The moisture-content procedures for both methods are virtually identical:
- Weigh out a 100 to 500 grams corn silage sample representative of harvested fields on a gram-weighing scale.
- Corn silage samples can be dried by either the Koster tester or microwave oven.
- Re-weigh dried out corn silage samples and,
- Calculate moisture results; per cent moisture content = ((Initial sample wt. – Dried sample wt.)/Initial sample wt.) x 100. If a 500-gram corn silage sample is dried to 184 grams, its moisture content would be 36.8 per cent.
The electric Koster dryer is specifically designed for drying forages and wet feeds, and determining their moisture content. This apparatus has a heating element and built-in fan to blow hot air through the feed sample placed on a built-in screen. Its drying procedure takes about 20 to 25 minutes. Sample loss tends to be a small problem in using the Koster tester.
The common microwave oven provides a quick means of also drying samples. Its greatest challenge is to avoid burning samples, when they get crispy (it’s recommended to place a small amount of water in oven). MV drying time is about five to 10 minutes for most wet feeds. Regardless of the method it sometimes takes a bit of practice to refine procedures in order to achieve the most accurate moisture results.
On occasion some dairy producers might find the tested moisture of their current corn silage is higher than expected. That’s because most whole corn plants despite looking brown and wilted when chopped often contain considerable moisture, because their numerous ears contain more water than expected.
Some dairy producers were proactive and took pre-harvest corn silage samples. They did this by a sweep of a harvester or yard-cutter, which allowed them to possibly delay harvest and allowed standing corn plants to wilt further. This corrective opportunity tends to avoid excessively wet corn silage (greater than 75-80 per cent moisture) going into the bunk; which contributes to a greater loss of nutrients during the ensiling, storage and feed-out processes.

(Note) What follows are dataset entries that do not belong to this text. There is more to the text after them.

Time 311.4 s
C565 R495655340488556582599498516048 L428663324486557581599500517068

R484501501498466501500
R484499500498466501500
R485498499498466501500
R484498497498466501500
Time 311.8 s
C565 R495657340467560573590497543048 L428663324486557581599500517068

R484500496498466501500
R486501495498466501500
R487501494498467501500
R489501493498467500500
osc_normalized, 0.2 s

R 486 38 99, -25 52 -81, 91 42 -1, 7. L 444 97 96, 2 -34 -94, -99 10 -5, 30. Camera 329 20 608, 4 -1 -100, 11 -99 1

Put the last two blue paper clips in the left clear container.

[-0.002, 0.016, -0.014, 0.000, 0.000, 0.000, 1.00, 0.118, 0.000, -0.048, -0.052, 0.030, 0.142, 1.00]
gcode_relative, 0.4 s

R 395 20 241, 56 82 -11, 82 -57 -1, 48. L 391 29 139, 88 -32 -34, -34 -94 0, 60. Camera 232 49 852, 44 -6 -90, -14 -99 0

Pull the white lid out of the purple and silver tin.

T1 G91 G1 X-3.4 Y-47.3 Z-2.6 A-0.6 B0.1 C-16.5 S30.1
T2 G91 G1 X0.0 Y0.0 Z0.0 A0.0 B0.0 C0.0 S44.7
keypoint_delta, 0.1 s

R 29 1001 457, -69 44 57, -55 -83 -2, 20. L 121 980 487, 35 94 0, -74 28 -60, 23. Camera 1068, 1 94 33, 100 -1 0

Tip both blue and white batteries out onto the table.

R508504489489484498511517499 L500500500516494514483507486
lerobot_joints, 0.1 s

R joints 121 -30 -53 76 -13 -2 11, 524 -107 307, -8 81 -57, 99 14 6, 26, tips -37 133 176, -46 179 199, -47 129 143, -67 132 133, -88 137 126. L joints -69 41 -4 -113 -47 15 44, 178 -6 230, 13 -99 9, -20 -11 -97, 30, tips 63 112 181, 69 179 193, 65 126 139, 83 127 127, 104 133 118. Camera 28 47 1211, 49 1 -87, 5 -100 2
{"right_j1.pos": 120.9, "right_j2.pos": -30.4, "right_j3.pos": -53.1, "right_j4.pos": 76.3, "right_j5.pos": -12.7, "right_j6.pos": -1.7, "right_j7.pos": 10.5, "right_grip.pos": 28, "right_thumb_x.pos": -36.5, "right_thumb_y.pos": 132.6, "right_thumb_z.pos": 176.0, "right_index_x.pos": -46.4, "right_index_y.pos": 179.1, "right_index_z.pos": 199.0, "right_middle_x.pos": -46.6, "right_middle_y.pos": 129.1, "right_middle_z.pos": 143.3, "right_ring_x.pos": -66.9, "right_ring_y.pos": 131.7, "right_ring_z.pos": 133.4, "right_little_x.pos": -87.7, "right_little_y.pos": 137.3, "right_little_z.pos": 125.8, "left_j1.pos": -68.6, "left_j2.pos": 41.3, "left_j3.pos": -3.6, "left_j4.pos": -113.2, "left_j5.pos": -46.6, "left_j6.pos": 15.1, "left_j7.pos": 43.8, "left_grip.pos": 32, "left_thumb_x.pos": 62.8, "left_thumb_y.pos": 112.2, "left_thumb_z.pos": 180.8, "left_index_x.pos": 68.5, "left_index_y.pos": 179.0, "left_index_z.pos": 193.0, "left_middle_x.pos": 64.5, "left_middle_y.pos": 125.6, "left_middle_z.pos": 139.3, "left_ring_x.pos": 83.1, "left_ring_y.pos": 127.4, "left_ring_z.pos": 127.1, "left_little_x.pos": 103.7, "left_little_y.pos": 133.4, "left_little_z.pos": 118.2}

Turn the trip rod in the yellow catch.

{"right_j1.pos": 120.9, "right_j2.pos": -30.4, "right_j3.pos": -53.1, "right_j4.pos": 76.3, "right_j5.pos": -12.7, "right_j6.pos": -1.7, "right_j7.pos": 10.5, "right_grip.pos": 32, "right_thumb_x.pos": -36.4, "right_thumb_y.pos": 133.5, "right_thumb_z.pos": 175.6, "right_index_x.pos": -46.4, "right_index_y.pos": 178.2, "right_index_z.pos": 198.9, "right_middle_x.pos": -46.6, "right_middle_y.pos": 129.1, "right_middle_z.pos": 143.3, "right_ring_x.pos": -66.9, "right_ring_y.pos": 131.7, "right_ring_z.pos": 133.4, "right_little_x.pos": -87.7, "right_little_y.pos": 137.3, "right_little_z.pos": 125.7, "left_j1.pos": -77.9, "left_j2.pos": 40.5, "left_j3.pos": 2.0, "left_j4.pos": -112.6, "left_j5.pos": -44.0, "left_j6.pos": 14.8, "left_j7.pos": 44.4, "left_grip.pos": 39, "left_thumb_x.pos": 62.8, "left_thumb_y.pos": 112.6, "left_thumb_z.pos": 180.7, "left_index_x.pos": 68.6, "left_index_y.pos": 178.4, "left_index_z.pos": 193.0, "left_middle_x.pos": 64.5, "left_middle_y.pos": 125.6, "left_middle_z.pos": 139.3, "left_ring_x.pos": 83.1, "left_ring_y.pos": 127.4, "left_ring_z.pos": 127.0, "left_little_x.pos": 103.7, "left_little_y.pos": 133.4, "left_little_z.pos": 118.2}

We should still moisture test more samples of corn silage when the bunk or bags are finally opened. This is the corn silage that will be fed to the lactating dairy cows and most dairy diets. The feed value of corn silage will be impacted by its moisture content (as demonstrated above). It is important to know the actual moisture content of incorporated corn silage in order to formulate a well-balanced dairy diet.
Periodically, we should test the moisture content of the final TMR diet, so we can make further adjustments, so milk production by lactating cows is optimized.